Minimize maximum array element possible by at most K splits on the given array

Given an array arr[] consisting of N positive integers and a positive integer K, the task is to minimize the maximum element present in the array by splitting at most K array elements into two numbers equal to their value.

Examples:

Input: arr[] = {2, 4, 8, 2}, K = 4
Output: 2
Explanation:
Following sequence of operations are required to be performed:
Operation 1: Splitting arr[1] (= 4) to {2, 2} modifies the array to {2, 2, 2, 8, 2}.
Operation 2: Splitting arr[3] (= 8) to {2, 6} modifies the array to {2, 2, 2, 2, 6, 2}.
Operation 3: Splitting arr[4] (= 6) to {2, 4} modifies the array to {2, 2, 2, 2, 2, 4, 2}.
Operation 4: Splitting arr[5] (= 4) to {2, 2} modifies the array to {2, 2, 2, 2, 2, 2, 2, 2}.
After completing the above operations, the maximum element present in the array is 2.

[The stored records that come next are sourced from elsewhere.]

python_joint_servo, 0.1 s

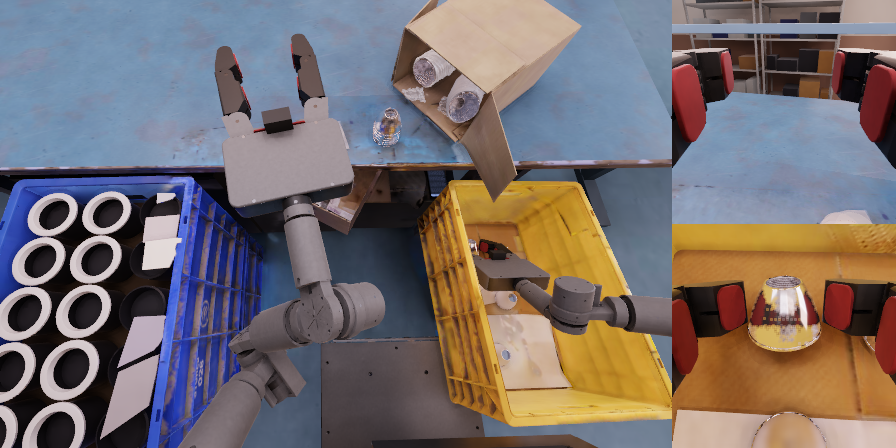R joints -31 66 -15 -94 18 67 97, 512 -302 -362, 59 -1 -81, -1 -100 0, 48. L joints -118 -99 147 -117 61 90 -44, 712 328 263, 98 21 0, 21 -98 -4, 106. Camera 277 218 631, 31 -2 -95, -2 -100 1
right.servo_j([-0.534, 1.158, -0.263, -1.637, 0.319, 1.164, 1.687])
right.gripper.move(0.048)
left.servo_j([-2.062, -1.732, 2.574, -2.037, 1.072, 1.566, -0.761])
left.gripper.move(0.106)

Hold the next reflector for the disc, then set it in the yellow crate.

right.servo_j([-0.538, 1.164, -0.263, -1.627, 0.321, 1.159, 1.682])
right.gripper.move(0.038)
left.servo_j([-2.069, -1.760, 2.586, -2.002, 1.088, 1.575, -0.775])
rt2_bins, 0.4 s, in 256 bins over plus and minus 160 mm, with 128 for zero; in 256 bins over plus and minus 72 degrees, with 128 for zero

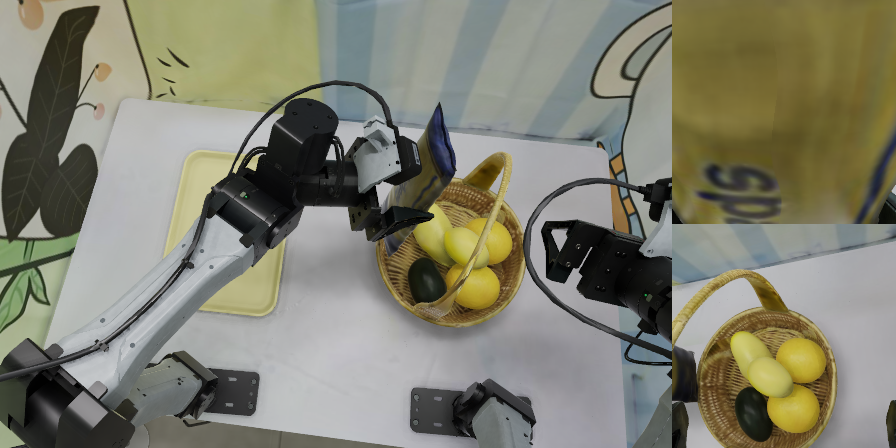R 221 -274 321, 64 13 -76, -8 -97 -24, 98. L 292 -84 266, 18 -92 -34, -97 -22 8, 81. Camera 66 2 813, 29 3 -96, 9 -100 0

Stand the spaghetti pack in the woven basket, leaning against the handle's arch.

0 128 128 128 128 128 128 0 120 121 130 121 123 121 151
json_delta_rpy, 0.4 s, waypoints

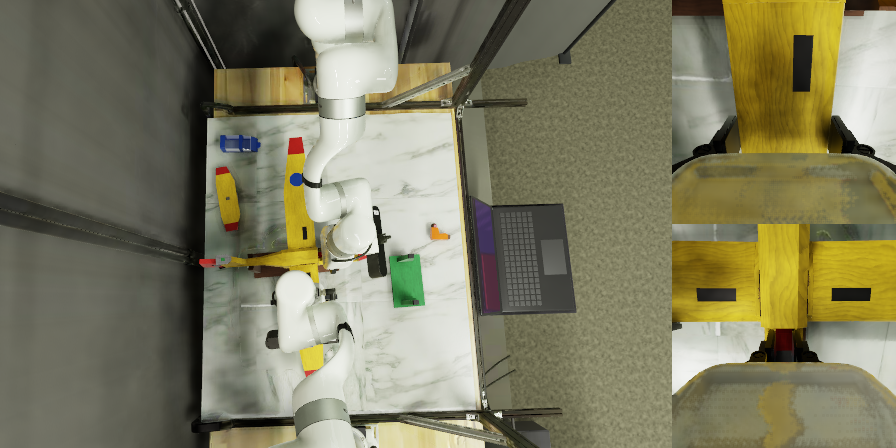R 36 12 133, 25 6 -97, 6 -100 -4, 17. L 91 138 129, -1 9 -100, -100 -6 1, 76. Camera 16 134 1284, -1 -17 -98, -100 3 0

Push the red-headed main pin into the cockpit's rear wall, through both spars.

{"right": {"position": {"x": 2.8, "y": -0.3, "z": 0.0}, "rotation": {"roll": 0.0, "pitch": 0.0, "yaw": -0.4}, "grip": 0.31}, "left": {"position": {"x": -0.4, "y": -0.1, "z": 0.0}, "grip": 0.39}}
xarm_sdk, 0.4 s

Input: arr[] = {7, 17}, K = 2
Output: 7

Approach: The given problem can be solved based on the following observations:

• If X can be the maximum element in the array arr[] by performing at most K operations, then there exists some value K (K > X), which can also be the maximum element present in the array arr[] by performing at most K splitting of the array elements.
• If X can't be the maximum element in the array A[] by performing at most K operations, then there exists some value K (K < X) which can also not be the maximum element in the array arr[] by performing at most K splits of array elements.
• Therefore, the idea is to use Binary Search for finding the value over the range [1, INT_MAX] which can be the possible maximum value after at most K splits.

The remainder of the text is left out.